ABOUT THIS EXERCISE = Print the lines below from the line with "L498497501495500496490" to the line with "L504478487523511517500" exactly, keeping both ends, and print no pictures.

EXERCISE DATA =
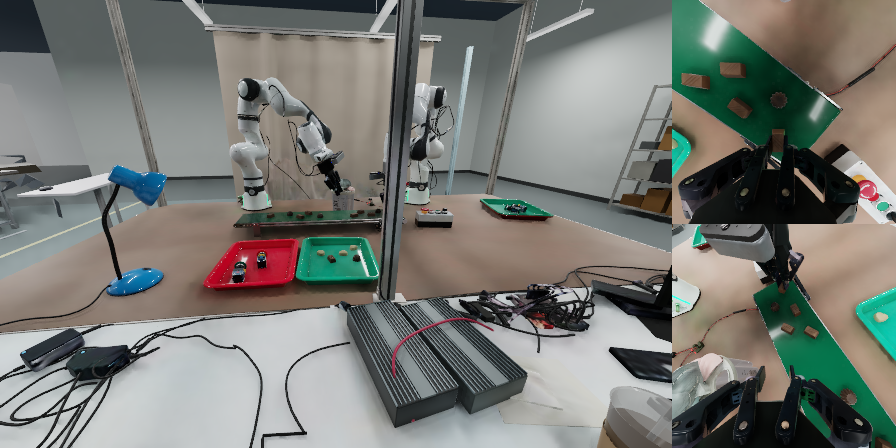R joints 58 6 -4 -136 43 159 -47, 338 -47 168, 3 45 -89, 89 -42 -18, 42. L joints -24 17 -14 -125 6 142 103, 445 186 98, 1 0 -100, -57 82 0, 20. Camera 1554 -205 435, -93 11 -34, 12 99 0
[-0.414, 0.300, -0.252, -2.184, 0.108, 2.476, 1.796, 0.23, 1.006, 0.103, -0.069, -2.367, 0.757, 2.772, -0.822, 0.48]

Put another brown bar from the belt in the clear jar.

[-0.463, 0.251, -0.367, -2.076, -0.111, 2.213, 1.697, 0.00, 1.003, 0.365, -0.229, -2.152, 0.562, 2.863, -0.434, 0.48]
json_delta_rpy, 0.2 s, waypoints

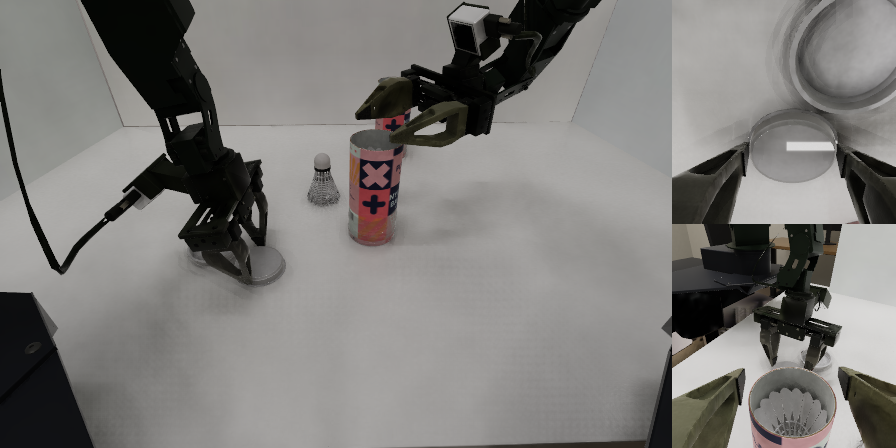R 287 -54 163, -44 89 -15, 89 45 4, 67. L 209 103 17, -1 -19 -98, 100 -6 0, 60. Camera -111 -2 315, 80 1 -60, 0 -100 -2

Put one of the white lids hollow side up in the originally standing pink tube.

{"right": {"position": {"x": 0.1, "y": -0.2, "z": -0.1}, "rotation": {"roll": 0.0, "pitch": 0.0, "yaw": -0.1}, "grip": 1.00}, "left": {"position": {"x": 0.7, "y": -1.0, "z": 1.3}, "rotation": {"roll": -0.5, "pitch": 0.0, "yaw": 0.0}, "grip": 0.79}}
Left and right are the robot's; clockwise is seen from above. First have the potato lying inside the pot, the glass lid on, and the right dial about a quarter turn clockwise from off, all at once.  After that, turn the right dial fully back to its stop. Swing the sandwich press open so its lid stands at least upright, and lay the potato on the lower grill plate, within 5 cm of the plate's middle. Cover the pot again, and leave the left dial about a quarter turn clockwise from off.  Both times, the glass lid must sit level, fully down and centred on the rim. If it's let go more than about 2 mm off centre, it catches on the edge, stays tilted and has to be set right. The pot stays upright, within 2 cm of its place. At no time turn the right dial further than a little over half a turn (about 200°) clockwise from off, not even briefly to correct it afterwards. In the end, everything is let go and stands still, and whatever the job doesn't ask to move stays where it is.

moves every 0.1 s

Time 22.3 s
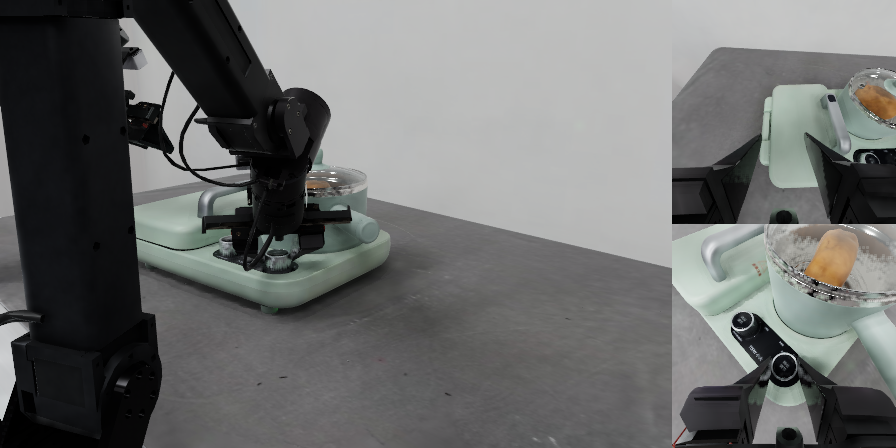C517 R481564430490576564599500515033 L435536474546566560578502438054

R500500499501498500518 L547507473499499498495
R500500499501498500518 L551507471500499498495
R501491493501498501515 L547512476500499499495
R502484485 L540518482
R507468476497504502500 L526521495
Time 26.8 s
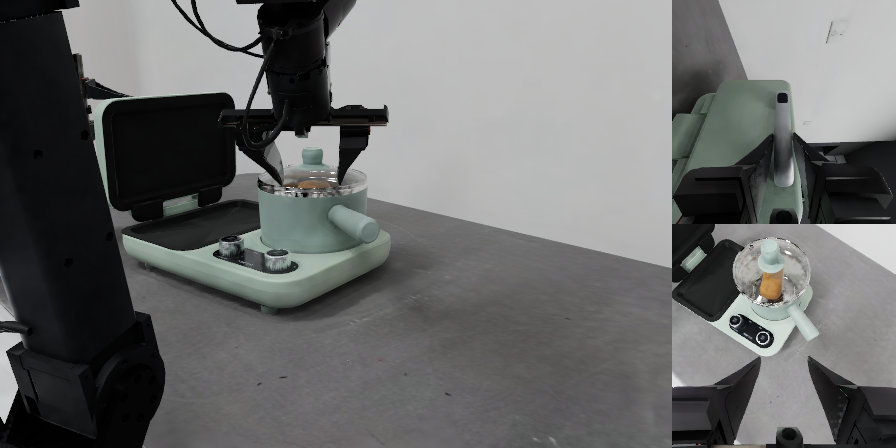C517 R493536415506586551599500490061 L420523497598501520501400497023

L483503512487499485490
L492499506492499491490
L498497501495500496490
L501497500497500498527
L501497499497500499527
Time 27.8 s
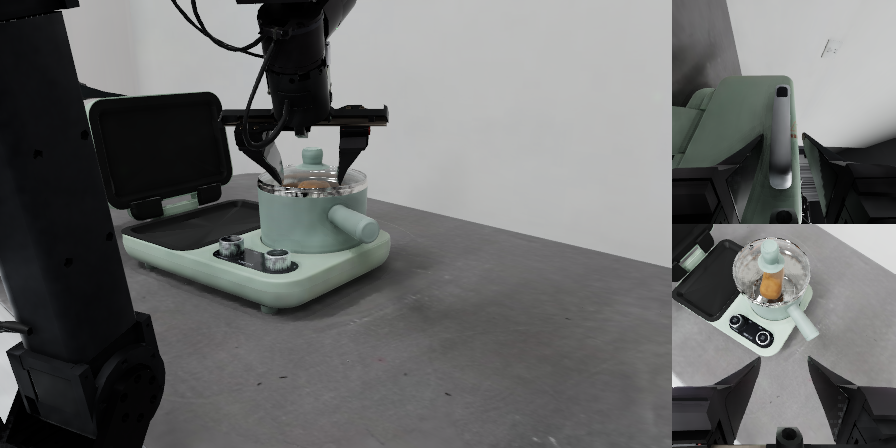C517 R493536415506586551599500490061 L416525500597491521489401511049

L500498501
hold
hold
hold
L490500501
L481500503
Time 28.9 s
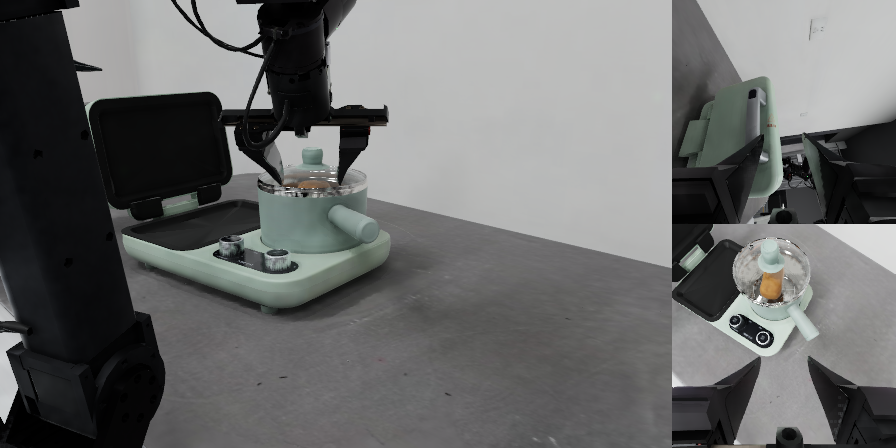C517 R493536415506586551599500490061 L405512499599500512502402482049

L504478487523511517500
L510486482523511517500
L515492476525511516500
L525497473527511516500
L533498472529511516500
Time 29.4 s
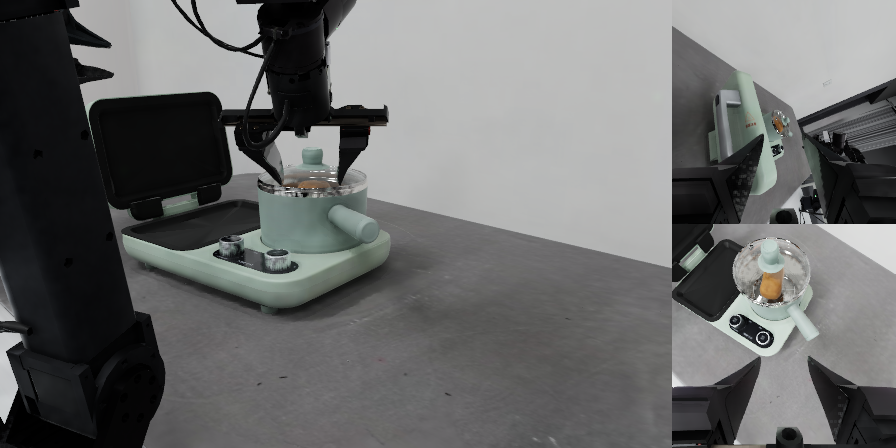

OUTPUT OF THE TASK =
L498497501495500496490
L501497500497500498527
L501497499497500499527
Time 27.8 s
C517 R493536415506586551599500490061 L416525500597491521489401511049

L500498501
hold
hold
hold
L490500501
L481500503
Time 28.9 s
C517 R493536415506586551599500490061 L405512499599500512502402482049

L504478487523511517500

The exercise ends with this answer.